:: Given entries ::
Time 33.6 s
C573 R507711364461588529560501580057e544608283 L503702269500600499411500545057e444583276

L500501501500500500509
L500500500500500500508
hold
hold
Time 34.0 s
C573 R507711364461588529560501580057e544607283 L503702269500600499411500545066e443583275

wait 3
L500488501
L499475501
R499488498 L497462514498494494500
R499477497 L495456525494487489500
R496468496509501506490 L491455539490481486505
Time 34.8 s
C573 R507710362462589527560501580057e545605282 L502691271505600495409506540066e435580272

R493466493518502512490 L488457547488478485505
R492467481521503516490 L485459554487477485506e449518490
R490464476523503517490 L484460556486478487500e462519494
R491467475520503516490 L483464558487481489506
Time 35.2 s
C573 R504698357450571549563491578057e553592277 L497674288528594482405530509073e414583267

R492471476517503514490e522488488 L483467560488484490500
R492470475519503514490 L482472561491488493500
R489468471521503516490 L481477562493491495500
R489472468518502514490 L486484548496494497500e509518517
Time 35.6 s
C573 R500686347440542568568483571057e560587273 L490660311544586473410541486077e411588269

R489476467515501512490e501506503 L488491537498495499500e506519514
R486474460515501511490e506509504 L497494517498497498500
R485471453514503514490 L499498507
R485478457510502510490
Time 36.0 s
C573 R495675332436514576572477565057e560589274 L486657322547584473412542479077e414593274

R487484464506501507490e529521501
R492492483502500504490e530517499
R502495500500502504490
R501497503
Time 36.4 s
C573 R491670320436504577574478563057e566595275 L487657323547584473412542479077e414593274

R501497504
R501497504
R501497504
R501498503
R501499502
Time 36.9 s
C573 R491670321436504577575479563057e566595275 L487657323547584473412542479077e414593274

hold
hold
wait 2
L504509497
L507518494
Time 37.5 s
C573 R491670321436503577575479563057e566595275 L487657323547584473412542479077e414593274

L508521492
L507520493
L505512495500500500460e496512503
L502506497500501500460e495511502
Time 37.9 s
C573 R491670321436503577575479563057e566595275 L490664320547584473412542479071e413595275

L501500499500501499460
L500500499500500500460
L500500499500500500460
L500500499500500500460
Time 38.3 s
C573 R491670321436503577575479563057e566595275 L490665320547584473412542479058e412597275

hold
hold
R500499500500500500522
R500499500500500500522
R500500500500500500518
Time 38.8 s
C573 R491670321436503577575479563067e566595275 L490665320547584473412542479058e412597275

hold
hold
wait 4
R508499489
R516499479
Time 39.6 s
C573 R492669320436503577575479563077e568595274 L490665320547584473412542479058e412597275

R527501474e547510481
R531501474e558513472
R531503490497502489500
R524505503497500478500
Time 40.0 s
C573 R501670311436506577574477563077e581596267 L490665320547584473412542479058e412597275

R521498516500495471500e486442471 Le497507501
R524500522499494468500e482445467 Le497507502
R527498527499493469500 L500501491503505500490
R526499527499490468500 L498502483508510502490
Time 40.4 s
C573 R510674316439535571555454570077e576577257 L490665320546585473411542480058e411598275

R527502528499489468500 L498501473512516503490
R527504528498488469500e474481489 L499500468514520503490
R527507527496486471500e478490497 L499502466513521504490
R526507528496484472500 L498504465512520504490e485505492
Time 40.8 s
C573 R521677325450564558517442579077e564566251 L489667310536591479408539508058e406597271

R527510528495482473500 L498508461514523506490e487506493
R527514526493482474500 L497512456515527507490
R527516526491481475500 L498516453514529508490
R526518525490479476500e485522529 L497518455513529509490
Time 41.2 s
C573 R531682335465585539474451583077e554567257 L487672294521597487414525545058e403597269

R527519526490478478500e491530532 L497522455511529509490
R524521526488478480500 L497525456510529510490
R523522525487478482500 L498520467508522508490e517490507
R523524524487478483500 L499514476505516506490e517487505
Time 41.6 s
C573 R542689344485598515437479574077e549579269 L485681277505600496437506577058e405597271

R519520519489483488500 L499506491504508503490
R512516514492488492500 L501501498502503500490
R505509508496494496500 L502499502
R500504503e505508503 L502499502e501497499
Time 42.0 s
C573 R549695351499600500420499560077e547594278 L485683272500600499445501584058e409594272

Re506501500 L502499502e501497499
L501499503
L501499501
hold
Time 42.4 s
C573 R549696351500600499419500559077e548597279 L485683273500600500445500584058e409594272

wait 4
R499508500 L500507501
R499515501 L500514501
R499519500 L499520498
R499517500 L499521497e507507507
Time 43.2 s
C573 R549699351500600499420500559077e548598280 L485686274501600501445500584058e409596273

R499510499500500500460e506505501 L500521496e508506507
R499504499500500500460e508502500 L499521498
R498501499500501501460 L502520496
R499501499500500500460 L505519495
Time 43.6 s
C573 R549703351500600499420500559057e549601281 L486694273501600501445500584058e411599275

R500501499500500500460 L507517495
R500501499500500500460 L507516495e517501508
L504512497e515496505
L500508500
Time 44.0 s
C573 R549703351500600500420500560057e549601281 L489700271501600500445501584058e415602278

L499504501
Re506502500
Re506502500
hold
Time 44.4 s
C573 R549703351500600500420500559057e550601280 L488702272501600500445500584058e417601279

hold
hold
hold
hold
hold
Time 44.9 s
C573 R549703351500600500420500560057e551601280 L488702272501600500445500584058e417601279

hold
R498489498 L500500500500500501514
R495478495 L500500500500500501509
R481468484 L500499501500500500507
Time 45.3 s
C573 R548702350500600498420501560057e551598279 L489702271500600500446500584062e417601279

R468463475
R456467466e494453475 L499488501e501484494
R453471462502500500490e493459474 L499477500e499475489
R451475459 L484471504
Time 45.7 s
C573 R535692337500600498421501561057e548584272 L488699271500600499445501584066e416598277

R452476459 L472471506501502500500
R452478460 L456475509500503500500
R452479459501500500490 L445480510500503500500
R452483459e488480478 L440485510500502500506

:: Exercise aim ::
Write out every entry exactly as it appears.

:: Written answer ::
Time 33.6 s
C573 R507711364461588529560501580057e544608283 L503702269500600499411500545057e444583276

L500501501500500500509
L500500500500500500508
hold
hold
Time 34.0 s
C573 R507711364461588529560501580057e544607283 L503702269500600499411500545066e443583275

wait 3
L500488501
L499475501
R499488498 L497462514498494494500
R499477497 L495456525494487489500
R496468496509501506490 L491455539490481486505
Time 34.8 s
C573 R507710362462589527560501580057e545605282 L502691271505600495409506540066e435580272

R493466493518502512490 L488457547488478485505
R492467481521503516490 L485459554487477485506e449518490
R490464476523503517490 L484460556486478487500e462519494
R491467475520503516490 L483464558487481489506
Time 35.2 s
C573 R504698357450571549563491578057e553592277 L497674288528594482405530509073e414583267

R492471476517503514490e522488488 L483467560488484490500
R492470475519503514490 L482472561491488493500
R489468471521503516490 L481477562493491495500
R489472468518502514490 L486484548496494497500e509518517
Time 35.6 s
C573 R500686347440542568568483571057e560587273 L490660311544586473410541486077e411588269

R489476467515501512490e501506503 L488491537498495499500e506519514
R486474460515501511490e506509504 L497494517498497498500
R485471453514503514490 L499498507
R485478457510502510490
Time 36.0 s
C573 R495675332436514576572477565057e560589274 L486657322547584473412542479077e414593274

R487484464506501507490e529521501
R492492483502500504490e530517499
R502495500500502504490
R501497503
Time 36.4 s
C573 R491670320436504577574478563057e566595275 L487657323547584473412542479077e414593274

R501497504
R501497504
R501497504
R501498503
R501499502
Time 36.9 s
C573 R491670321436504577575479563057e566595275 L487657323547584473412542479077e414593274

hold
hold
wait 2
L504509497
L507518494
Time 37.5 s
C573 R491670321436503577575479563057e566595275 L487657323547584473412542479077e414593274

L508521492
L507520493
L505512495500500500460e496512503
L502506497500501500460e495511502
Time 37.9 s
C573 R491670321436503577575479563057e566595275 L490664320547584473412542479071e413595275

L501500499500501499460
L500500499500500500460
L500500499500500500460
L500500499500500500460
Time 38.3 s
C573 R491670321436503577575479563057e566595275 L490665320547584473412542479058e412597275

hold
hold
R500499500500500500522
R500499500500500500522
R500500500500500500518
Time 38.8 s
C573 R491670321436503577575479563067e566595275 L490665320547584473412542479058e412597275

hold
hold
wait 4
R508499489
R516499479
Time 39.6 s
C573 R492669320436503577575479563077e568595274 L490665320547584473412542479058e412597275

R527501474e547510481
R531501474e558513472
R531503490497502489500
R524505503497500478500
Time 40.0 s
C573 R501670311436506577574477563077e581596267 L490665320547584473412542479058e412597275

R521498516500495471500e486442471 Le497507501
R524500522499494468500e482445467 Le497507502
R527498527499493469500 L500501491503505500490
R526499527499490468500 L498502483508510502490
Time 40.4 s
C573 R510674316439535571555454570077e576577257 L490665320546585473411542480058e411598275

R527502528499489468500 L498501473512516503490
R527504528498488469500e474481489 L499500468514520503490
R527507527496486471500e478490497 L499502466513521504490
R526507528496484472500 L498504465512520504490e485505492
Time 40.8 s
C573 R521677325450564558517442579077e564566251 L489667310536591479408539508058e406597271

R527510528495482473500 L498508461514523506490e487506493
R527514526493482474500 L497512456515527507490
R527516526491481475500 L498516453514529508490
R526518525490479476500e485522529 L497518455513529509490
Time 41.2 s
C573 R531682335465585539474451583077e554567257 L487672294521597487414525545058e403597269

R527519526490478478500e491530532 L497522455511529509490
R524521526488478480500 L497525456510529510490
R523522525487478482500 L498520467508522508490e517490507
R523524524487478483500 L499514476505516506490e517487505
Time 41.6 s
C573 R542689344485598515437479574077e549579269 L485681277505600496437506577058e405597271

R519520519489483488500 L499506491504508503490
R512516514492488492500 L501501498502503500490
R505509508496494496500 L502499502
R500504503e505508503 L502499502e501497499
Time 42.0 s
C573 R549695351499600500420499560077e547594278 L485683272500600499445501584058e409594272

Re506501500 L502499502e501497499
L501499503
L501499501
hold
Time 42.4 s
C573 R549696351500600499419500559077e548597279 L485683273500600500445500584058e409594272

wait 4
R499508500 L500507501
R499515501 L500514501
R499519500 L499520498
R499517500 L499521497e507507507
Time 43.2 s
C573 R549699351500600499420500559077e548598280 L485686274501600501445500584058e409596273

R499510499500500500460e506505501 L500521496e508506507
R499504499500500500460e508502500 L499521498
R498501499500501501460 L502520496
R499501499500500500460 L505519495
Time 43.6 s
C573 R549703351500600499420500559057e549601281 L486694273501600501445500584058e411599275

R500501499500500500460 L507517495
R500501499500500500460 L507516495e517501508
L504512497e515496505
L500508500
Time 44.0 s
C573 R549703351500600500420500560057e549601281 L489700271501600500445501584058e415602278

L499504501
Re506502500
Re506502500
hold
Time 44.4 s
C573 R549703351500600500420500559057e550601280 L488702272501600500445500584058e417601279

hold
hold
hold
hold
hold
Time 44.9 s
C573 R549703351500600500420500560057e551601280 L488702272501600500445500584058e417601279

hold
R498489498 L500500500500500501514
R495478495 L500500500500500501509
R481468484 L500499501500500500507
Time 45.3 s
C573 R548702350500600498420501560057e551598279 L489702271500600500446500584062e417601279

R468463475
R456467466e494453475 L499488501e501484494
R453471462502500500490e493459474 L499477500e499475489
R451475459 L484471504
Time 45.7 s
C573 R535692337500600498421501561057e548584272 L488699271500600499445501584066e416598277

R452476459 L472471506501502500500
R452478460 L456475509500503500500
R452479459501500500490 L445480510500503500500
R452483459e488480478 L440485510500502500506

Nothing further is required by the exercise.